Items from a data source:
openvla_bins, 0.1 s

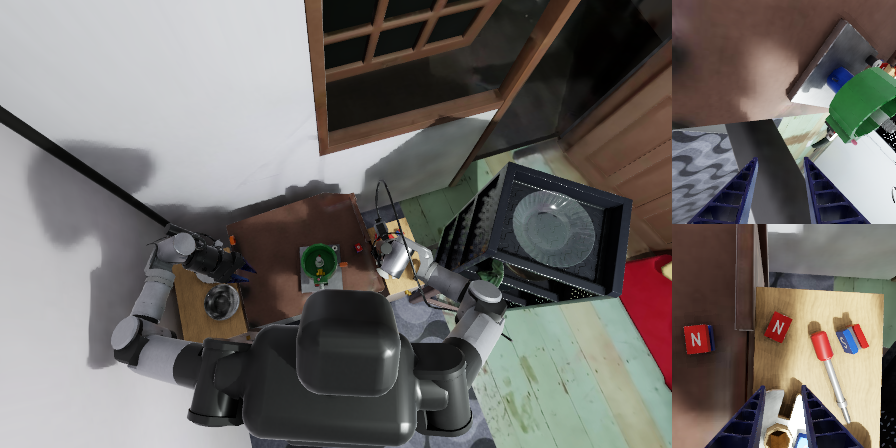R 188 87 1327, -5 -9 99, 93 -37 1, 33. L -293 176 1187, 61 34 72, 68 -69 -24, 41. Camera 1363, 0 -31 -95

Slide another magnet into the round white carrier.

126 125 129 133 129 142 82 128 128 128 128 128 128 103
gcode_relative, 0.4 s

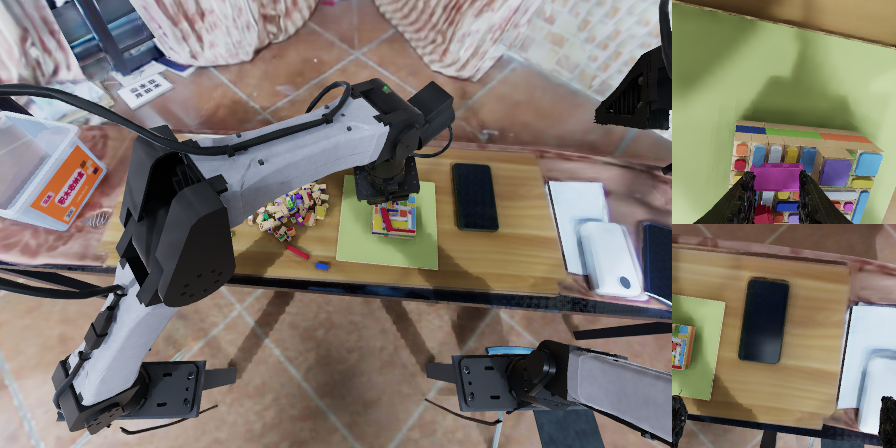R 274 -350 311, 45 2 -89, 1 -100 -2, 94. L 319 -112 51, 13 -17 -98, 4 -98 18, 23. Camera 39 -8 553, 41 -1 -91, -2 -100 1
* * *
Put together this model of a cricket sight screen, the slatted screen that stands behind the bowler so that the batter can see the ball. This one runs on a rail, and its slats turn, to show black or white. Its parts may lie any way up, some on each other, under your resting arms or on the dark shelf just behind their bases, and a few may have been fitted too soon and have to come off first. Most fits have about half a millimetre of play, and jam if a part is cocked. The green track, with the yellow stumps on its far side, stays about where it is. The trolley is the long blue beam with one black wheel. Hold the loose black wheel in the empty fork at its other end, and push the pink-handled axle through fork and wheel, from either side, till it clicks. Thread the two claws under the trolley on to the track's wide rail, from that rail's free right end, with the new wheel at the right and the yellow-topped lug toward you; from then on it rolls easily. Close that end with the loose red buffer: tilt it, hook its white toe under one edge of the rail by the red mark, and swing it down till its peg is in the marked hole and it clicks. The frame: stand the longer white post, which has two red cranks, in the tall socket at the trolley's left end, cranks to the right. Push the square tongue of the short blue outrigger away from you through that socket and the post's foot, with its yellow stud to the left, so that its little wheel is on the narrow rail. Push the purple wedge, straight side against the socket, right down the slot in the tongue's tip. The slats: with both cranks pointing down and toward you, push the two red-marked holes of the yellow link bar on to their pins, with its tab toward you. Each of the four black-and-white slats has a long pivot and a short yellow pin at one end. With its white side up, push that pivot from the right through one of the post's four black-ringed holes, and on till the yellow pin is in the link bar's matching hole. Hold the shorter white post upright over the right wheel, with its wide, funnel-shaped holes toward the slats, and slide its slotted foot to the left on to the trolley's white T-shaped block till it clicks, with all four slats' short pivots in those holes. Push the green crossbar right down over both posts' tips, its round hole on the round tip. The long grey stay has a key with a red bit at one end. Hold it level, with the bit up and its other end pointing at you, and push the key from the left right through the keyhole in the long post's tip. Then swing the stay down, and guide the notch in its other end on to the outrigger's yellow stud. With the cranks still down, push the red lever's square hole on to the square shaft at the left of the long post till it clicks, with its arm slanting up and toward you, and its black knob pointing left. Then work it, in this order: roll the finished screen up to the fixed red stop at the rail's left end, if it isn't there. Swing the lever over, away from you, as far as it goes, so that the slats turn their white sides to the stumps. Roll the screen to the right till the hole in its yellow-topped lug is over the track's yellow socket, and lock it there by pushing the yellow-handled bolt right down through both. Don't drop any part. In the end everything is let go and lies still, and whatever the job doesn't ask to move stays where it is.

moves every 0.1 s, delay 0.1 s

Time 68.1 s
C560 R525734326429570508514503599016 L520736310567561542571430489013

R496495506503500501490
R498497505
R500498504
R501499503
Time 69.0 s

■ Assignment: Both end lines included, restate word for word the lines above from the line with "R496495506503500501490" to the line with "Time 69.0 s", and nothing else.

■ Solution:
R496495506503500501490
R498497505
R500498504
R501499503
Time 69.0 s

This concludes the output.